Old Movie Review
For the last few years, M. Night Shyamalan has managed to escape laughingstock status by making a series of films that were generally well-received, such as The Visit, Split, and Glass. True, those movies were far from the best of his career, especially the last two. But even so, I’ve been happy to see Shyamalan getting another shot.
Now, the director has brought out his latest new film, called Old. It’s a twisty thriller with horror elements, and while the main plot is a bit tiresome, the twist is impressive. And beyond that, the film is not a sequel to any of the director’s previous films, nor does it feature a low-effort, sleepwalking performance from Bruce Willis (in fact, Bruce does not appear at all.)
The premise of Old, which is adapted from a Swiss graphic novel called Sandcastle by Pierre Oscar Levy and Frederik Peeters. is one that very much recalls the old TV show Lost: The characters are all on an island, the island itself seems to possess supernatural powers, and characters wind up dead an alarming clip. One actor, Ken Leong, was even in both.
The premiere of the film is that a couple (Gael Garcia Bernal and Vicky Krieps) is taking their children on a vacation to a tropical resort, amid hints of trouble in their marriage and secret illnesses.
Once they arrive at the island, a hotel concierge in a suit offers them a day-long extension to a “private beach.” If I was on vacation and a guy said that, I’d assume he was trying to pitch me a timeshare, but at any rate, they say yes.
Once they’re on the beach, weird things start to happen. As you’ve likely gathered from the film’s trailer, some force on the island causes the kids to rapidly age, from children at the beginning to adults at the end. But other stuff happens as well, including sudden violence and a highly unorthodox surgical procedure.
This premise, while it offers some impactful visuals, gets very repetitive very quickly, especially since it entails some character screaming off-camera roughly every five minutes. But the trademark Shyamalan twist, when it comes, actually delivers, in a way that they haven’t since the director’s earliest work. The third act made me go from not liking the movie much at all to actually enjoying it.

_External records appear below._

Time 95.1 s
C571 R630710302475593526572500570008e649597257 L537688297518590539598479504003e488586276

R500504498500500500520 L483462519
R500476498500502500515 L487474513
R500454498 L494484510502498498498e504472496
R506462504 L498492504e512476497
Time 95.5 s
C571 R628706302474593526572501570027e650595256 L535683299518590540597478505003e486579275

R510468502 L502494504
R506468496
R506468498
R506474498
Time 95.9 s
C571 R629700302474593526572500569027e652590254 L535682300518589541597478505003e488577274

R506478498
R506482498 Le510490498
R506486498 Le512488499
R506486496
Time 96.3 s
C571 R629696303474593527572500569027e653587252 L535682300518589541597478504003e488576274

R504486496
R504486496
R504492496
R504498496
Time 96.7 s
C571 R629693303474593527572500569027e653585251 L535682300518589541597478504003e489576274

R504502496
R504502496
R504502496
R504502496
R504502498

The film does offer strong performances from talented actors. It’s a good showcase for Kriebs, who hasn’t been seen much since her breakthrough role a couple of years ago in Paul Thomas Anderson’s Phantom Thread. Gael Garcia Bernal also impresses, even if we’re not remembering that his best movie, Y Tu Mama Tambien 20 years ago, was also about the quest to get to a possibly mythical beach.

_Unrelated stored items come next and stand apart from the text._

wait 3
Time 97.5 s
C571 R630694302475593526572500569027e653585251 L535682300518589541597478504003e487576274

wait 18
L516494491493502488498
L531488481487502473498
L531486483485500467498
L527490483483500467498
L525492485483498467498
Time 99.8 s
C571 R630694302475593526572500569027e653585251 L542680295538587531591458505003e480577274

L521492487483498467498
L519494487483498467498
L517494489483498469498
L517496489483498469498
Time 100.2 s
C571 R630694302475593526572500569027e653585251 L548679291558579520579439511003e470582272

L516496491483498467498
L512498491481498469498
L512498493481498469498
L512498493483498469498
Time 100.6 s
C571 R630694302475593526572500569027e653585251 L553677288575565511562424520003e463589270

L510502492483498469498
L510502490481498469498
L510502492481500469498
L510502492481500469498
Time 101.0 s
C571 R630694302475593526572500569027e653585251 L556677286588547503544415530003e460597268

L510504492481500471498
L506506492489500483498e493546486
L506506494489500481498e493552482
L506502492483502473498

Fine young performances like Eliza Scanlan (of Sharp Objects and Baby Teeth), Alex Wolff (The Cat and the Moon and the recent Pig), and Thomasin McKenzie (from Jojo Rabbit and Leave No Trace) play the kids at various ages. Rufus Sewell is there too, as an off-kilter surgeon on vacation with his influencer trophy wife (The Neon Demon‘s Abbey Lee.)

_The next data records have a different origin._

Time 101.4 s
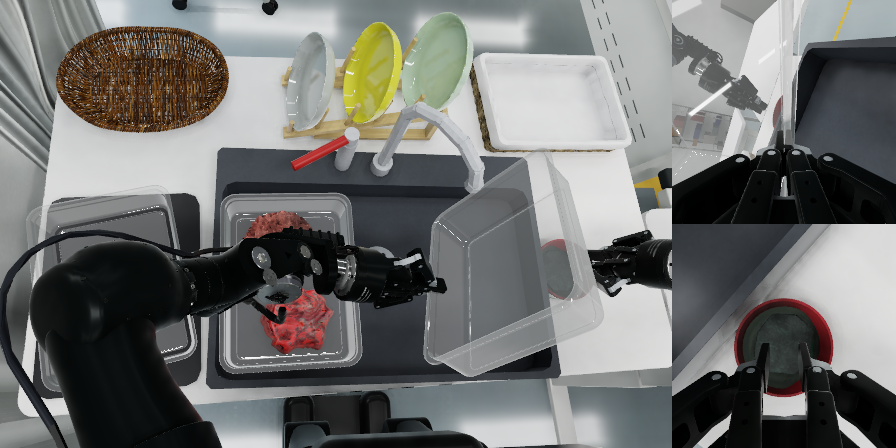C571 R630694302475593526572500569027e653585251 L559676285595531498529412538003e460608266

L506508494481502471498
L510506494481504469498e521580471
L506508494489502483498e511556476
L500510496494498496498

Old is the first-ever Shyamalan film project to not be filmed anywhere near Philadelphia although Philly doesn’t really have beaches, and it would be hard to make the Jersey Shore look tropical. The show’s fictional family, though, is from Philly.
Old doesn’t exactly represent a full-on return to form for M. Night, but it also, unlike both Split and Glass, doesn’t leave me shaking my head at exactly how bad it was.